WASHINGTON (JTA) — When Rep. Eric Cantor took the stage last week at the Virginia Military Institute to deliver a wide-ranging foreign policy address, Auschwitz was on the House majority leader’s mind — and so, observers suggest, was the state of his party.
In his speech, the Virginia Republican cited his recent visit — his first — to the Nazi death camp, connecting past horrors to the present-day danger of retreating into isolationism.
“Standing there as the frigid wind swept through the eerily quiet ruins of the camp, I could not help but regret that American action in World War II came too late to save countless millions of innocent lives,” Cantor said.
While the bulk of his Feb. 17 speech was a critique of the Obama administration’s foreign policy, Cantor also seemed to take aim at anti-interventionists within the GOP.
“Many Americans, and politicians from both parties, want to believe the tide of war has receded,” he said. “As was the case in the wake of World War I, many want to believe the costly foreign interventions of recent years can simply be put behind us.”
An influential Republican congressional staffer suggested that the speech was a rejoinder to anti-interventionists in Congress and to those who allowed military spending to be cut as a result of sequestration.
“This is Cantor trying to reorient the party,” said the staffer, who was not authorized to speak on the record.
Frank Luntz, a top Republican political consultant, said Cantor was ”making a statement that the isolationists in the GOP are acting in a destructive way, that there’s one thing that unites both those on the right and those in the center — a strong America and a peaceful America.”
The GOP is heading into this midterm election year in a state of turmoil, deeply divided between Tea Party-aligned right-wingers and establishment Republicans.
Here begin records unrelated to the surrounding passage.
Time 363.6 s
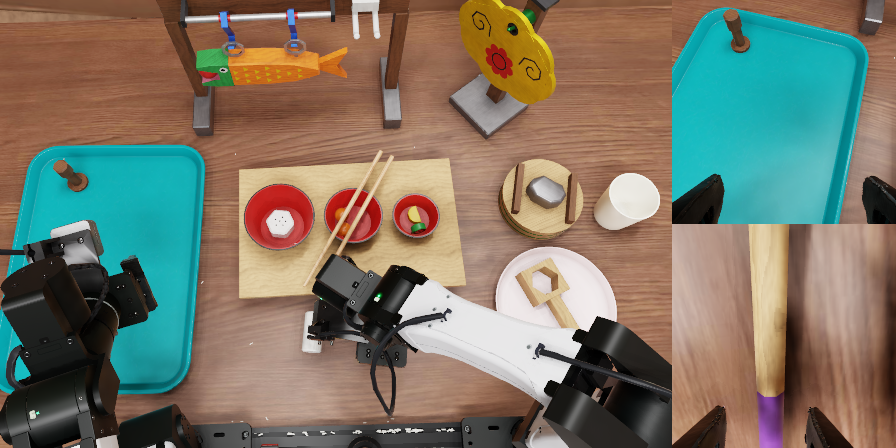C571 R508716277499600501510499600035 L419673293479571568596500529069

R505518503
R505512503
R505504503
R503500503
Those on the right who advocate shifting toward an anti-interventionist foreign policy — a small minority among congressional Republicans — have grown louder, with Sen. Rand Paul (R-Ky.) featuring prominently among the party’s presumed 2016 presidential contenders.
The Virginia Military Institute speech is one of the ways in which Cantor — sometimes mentioned as a future House speaker or possible vice-presidential pick — has tried in recent weeks to shape his party’s agenda on both foreign and domestic policy. Earlier this month he penned an article for the venerable conservative magazine National Review outlining the House Republicans’ vision for economic and jobs growth.
But while Cantor is asserting his leadership within the party more broadly, sources who have spoken to him suggest his foreign policy address was shaped specifically by profound feelings aroused by his visit to Auschwitz.
Cantor, the only Jewish Republican in Congress, had visited Auschwitz with other members of Congress to mark International Holocaust Remembrance Day, which commemorates the anniversary of the camp’s liberation. He was there at the same time as a historic delegation that included nearly half the members of the Israeli Knesset.
“I saw him after he returned from his visit to Auschwitz, and he came over to me and he was still stunned 36 hours after he had been there,” Luntz said. “I could feel his emotional reaction five feet from him.”
William Daroff, a former Republican operative who now directs the Washington office of Jewish Federations of North America, said he had a similar conversation with Cantor a day after his return.
“He was profoundly impacted by what he had seen,” Daroff said of their phone conversation. “He’d never been to Auschwitz before. It really brings home the impact of inaction in the world scene.”
Cantor was traveling and was not available for an interview.
In his VMI speech, Cantor invoked his Jewish identity in discussing his pride in America’s role in defeating Hitler and ending the Holocaust, as well as his regret that America had not acted sooner because of the strength of isolationism. He referred to this history in calling for reasserting American leadership in the world, which he argued had been undermined by President Obama.
“This isolationist sentiment lasted years, until the bombing of Pearl Harbor woke the American people from their slumber,” he said. “We must not repeat the same mistake by reducing our preparedness, accepting the notion that we are one of many or ceding global leadership to others.”
In 45 minutes, Cantor swept through what he described as an Obama administration foreign policy characterized by “hollow rhetoric, unwise or elastic timelines, and unenforced red lines” vis-a-vis repressive regimes in Iran, North Korea and Syria, as well as failings in dealing with Russia, China and extremism in post-Gadhafi Libya.
Iran was a major focus of the speech, with Cantor alluding to calls by past Iranian leaders for Israel’s disappearance and saying that the interim nuclear deal that set the stage for talks now underway between the major powers and Iran had given away too much for too little.
“Like all Americans, I hope to see Iran abandon its nuclear aspirations through peaceful negotiations, but hope is not a strategy,” he said.